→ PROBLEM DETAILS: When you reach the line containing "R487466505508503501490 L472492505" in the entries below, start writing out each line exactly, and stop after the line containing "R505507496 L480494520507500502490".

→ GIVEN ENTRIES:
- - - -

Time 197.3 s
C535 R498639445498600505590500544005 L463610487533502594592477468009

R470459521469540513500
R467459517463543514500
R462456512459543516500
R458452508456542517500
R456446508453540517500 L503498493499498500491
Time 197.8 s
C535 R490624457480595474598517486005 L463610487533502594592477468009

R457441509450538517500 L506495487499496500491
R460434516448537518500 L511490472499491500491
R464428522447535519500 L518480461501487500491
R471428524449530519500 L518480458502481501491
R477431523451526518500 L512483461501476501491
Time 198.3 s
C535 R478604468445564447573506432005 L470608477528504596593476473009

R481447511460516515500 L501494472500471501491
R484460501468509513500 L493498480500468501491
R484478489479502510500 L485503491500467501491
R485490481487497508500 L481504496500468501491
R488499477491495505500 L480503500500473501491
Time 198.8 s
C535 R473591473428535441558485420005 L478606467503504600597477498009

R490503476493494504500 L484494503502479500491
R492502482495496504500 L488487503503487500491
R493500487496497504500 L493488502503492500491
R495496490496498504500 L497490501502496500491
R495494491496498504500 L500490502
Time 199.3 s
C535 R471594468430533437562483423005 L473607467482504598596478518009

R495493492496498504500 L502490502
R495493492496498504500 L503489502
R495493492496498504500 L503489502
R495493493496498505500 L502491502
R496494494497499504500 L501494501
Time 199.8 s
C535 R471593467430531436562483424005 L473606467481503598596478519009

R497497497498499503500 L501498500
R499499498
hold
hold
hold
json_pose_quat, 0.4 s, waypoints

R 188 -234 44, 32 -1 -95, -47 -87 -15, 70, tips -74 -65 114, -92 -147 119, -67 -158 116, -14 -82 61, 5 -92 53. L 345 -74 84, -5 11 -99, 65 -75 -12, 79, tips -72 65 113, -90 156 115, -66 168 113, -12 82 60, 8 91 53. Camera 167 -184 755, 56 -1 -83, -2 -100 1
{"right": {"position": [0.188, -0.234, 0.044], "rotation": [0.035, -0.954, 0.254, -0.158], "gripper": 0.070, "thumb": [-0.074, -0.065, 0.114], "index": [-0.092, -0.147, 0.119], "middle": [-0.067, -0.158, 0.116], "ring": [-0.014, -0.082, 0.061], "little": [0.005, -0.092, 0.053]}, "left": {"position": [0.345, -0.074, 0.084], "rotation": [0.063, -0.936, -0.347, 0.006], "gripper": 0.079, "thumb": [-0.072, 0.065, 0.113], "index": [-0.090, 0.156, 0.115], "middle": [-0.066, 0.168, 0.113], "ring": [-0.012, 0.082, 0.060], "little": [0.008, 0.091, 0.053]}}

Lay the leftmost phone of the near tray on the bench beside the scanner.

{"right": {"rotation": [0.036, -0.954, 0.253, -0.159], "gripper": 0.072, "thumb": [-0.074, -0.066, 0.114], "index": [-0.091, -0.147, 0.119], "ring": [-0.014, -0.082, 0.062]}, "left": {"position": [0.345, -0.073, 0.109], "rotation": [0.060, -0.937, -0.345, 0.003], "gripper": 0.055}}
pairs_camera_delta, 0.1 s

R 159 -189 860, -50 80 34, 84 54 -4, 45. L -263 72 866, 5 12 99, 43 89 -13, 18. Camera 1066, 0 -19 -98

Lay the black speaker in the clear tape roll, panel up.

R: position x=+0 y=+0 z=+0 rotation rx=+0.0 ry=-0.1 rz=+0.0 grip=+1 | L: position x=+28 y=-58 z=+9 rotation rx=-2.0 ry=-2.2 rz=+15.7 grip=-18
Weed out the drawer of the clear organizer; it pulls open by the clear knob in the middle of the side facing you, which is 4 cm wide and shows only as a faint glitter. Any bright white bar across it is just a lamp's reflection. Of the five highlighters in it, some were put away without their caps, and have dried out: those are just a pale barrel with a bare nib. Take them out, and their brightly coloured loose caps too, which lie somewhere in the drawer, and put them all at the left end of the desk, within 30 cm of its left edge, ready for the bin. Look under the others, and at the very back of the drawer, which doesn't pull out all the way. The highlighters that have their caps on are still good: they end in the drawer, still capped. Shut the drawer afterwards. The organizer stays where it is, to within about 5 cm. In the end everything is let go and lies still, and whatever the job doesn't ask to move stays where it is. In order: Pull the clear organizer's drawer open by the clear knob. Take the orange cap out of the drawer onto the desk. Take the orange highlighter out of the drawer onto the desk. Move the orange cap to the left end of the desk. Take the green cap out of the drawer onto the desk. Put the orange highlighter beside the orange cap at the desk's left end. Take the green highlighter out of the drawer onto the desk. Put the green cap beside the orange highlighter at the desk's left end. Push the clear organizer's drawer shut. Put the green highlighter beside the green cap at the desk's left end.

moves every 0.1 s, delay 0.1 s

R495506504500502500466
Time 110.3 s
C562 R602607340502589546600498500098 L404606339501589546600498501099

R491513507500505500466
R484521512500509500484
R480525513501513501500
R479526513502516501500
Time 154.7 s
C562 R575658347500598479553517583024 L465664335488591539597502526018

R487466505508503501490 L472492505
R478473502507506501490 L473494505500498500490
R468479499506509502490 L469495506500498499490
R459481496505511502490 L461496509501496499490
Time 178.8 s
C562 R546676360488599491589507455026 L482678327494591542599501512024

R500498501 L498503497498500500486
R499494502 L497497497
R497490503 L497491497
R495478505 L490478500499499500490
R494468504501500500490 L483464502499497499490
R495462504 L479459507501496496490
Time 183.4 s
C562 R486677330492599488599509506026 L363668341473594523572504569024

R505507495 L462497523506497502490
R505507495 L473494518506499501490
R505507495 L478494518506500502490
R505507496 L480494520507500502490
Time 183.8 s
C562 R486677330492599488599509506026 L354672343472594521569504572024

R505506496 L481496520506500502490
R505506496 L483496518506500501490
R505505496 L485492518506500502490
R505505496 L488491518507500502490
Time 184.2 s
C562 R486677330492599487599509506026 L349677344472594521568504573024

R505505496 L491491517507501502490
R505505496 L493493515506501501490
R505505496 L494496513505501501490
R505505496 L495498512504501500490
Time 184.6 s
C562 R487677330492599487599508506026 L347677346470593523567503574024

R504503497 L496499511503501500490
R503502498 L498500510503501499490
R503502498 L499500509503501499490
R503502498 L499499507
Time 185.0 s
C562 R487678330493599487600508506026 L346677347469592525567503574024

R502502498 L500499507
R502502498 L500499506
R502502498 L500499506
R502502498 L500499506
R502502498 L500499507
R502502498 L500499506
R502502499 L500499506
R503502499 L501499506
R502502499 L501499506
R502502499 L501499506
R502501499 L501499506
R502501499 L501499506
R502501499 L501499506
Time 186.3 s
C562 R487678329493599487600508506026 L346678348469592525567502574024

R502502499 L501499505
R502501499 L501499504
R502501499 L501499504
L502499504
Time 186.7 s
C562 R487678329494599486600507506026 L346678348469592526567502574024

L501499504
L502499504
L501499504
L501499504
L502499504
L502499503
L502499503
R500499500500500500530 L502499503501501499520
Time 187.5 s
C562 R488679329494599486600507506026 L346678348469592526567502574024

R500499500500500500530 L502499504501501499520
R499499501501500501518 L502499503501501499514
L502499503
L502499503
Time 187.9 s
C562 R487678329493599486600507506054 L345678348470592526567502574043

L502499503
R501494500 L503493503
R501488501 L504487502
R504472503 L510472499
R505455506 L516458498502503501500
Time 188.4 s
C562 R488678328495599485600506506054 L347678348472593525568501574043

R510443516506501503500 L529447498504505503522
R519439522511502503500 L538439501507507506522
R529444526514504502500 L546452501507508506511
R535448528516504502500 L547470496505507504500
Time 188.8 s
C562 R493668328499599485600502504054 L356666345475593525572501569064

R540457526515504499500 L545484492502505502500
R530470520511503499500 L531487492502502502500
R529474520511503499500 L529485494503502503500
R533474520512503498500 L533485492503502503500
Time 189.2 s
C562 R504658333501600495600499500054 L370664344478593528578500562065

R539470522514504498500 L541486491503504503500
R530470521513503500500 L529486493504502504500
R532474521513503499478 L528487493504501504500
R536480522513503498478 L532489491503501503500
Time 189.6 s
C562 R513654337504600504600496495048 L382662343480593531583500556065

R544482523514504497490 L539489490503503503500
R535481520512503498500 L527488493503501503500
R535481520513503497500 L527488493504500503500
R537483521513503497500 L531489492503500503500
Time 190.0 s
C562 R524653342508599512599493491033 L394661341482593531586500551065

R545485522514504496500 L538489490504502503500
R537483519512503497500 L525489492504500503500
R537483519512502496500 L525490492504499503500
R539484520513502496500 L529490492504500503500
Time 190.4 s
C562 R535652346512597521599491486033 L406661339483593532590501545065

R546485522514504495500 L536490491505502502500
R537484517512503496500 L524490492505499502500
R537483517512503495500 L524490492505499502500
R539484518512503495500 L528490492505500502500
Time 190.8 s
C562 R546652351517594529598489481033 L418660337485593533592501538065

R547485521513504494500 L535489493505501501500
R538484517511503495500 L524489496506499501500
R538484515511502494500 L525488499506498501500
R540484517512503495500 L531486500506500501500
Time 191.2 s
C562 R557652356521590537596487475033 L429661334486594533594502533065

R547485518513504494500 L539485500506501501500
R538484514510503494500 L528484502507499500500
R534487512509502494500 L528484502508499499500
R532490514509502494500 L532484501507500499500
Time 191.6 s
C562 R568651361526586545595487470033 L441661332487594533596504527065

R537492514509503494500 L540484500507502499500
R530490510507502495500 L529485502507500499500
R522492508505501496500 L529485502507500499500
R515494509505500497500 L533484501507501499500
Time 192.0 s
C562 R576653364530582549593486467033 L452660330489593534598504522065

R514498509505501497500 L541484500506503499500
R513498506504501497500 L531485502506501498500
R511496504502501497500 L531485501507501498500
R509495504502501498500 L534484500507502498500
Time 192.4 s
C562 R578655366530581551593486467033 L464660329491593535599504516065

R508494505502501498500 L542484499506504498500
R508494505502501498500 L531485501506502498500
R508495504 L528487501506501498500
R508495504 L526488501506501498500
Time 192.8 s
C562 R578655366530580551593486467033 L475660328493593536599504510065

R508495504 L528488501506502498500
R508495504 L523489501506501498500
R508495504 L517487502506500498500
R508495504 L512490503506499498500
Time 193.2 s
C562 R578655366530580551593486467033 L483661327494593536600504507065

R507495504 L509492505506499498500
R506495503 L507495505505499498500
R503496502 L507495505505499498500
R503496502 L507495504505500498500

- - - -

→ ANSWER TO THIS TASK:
R487466505508503501490 L472492505
R478473502507506501490 L473494505500498500490
R468479499506509502490 L469495506500498499490
R459481496505511502490 L461496509501496499490
Time 178.8 s
C562 R546676360488599491589507455026 L482678327494591542599501512024

R500498501 L498503497498500500486
R499494502 L497497497
R497490503 L497491497
R495478505 L490478500499499500490
R494468504501500500490 L483464502499497499490
R495462504 L479459507501496496490
Time 183.4 s
C562 R486677330492599488599509506026 L363668341473594523572504569024

R505507495 L462497523506497502490
R505507495 L473494518506499501490
R505507495 L478494518506500502490
R505507496 L480494520507500502490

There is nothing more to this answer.